Humanity isn’t the first mammal to roam the northern tundra, nor the biggest. But people may be the most discreet with our bodily functions. Not so the woolly mammoth: In pockets of permafrost are their digestive remains. Nine years ago, a widely circulated news report raised the specter of ancient dung-driven emissions. 

The research community hasn’t returned to the topic as a major risk factor. Yet.


Bacteria have plenty of reheated planet to eat


Thawing, century-old deer that spew anthrax sound like the beginning of a Hollywood zombie thriller. But a bigger, less-exciting horror film is also playing out as permafrost becomes sometimes-frost.
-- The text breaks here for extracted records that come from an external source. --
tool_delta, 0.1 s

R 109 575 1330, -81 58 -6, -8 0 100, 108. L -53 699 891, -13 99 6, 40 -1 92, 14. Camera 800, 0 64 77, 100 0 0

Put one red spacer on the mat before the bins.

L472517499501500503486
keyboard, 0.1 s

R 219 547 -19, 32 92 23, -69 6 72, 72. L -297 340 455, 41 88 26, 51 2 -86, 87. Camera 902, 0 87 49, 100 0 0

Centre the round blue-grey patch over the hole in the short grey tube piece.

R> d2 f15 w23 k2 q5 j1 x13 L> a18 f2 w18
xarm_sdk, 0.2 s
Scientists in 2014 discovered what may turn out to be a true workhorse of the warming world: bacteria that eat through thawing soil. These organisms, including Methanoflorens stordalenmirensis, gobble up nutrients and metabolize them into methane, a heat-trapping gas. Some of it breaks down into carbon dioxide, which while much less damaging to the atmosphere (molecule-per-molecule), sticks around for much, much longer.
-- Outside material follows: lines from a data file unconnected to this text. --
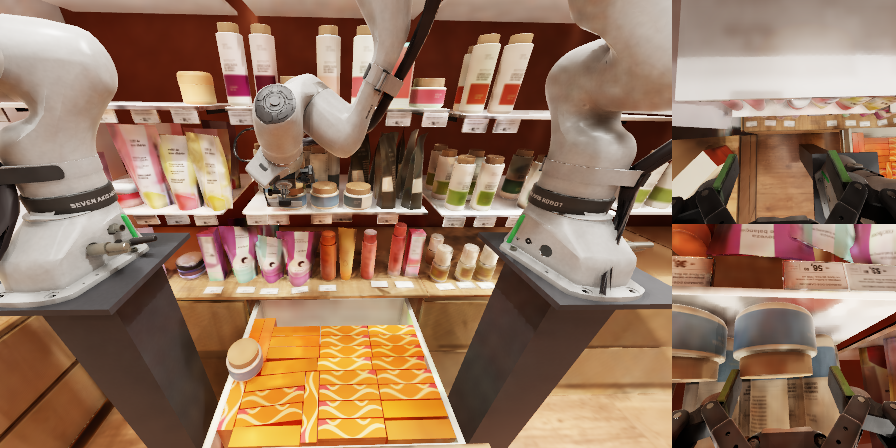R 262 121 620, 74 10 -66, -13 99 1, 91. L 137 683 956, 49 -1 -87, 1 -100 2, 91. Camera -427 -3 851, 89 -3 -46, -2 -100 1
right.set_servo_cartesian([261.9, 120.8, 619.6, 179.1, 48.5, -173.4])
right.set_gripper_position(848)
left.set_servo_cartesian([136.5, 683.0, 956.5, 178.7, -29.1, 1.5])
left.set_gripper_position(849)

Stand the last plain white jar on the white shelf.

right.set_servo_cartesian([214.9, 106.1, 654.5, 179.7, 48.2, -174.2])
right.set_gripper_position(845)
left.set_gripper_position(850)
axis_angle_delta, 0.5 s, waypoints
A methane-burping bacterial colony here or there never hurt anybody. But widespread Arctic melting may serve these microbes a feast of geologic proportions. And that means potentially dangerous amounts of methane pouring into an already toasty atmosphere. Permafrost stores about double the carbon that the atmosphere does. The better the bacteria do, the more carbon joins the sky, the warmer earth becomes. Repeat

Last year, researchers based mostly in the U.S. recommended stronger monitoring of methane and CO2 emissions from the Arctic. But there’s some good news: They say “increased permafrost carbon emissions in a warming climate are more likely to be gradual and sustained rather than abrupt and massive,” which may be the ultimate example of cold comfort

Walking a methane minefield

An aerial view of a crater on the Yamal Peninsula in northern Siberia.

Before the anthrax scare, Siberia's Yamal Peninsula attracted scientific and media attention because pockets of methane gas began spontaneously erupting, leaving craters a couple of hundred feet across and just as deep. Russian scientists think the craters are caused by underground gas leaking up toward the surface through fissures. With warming temperatures, the methane expands until it blows its top.


Craters formed in the last few years have begun to fill with water on their way to becoming the first new lakes of the Human Epoch.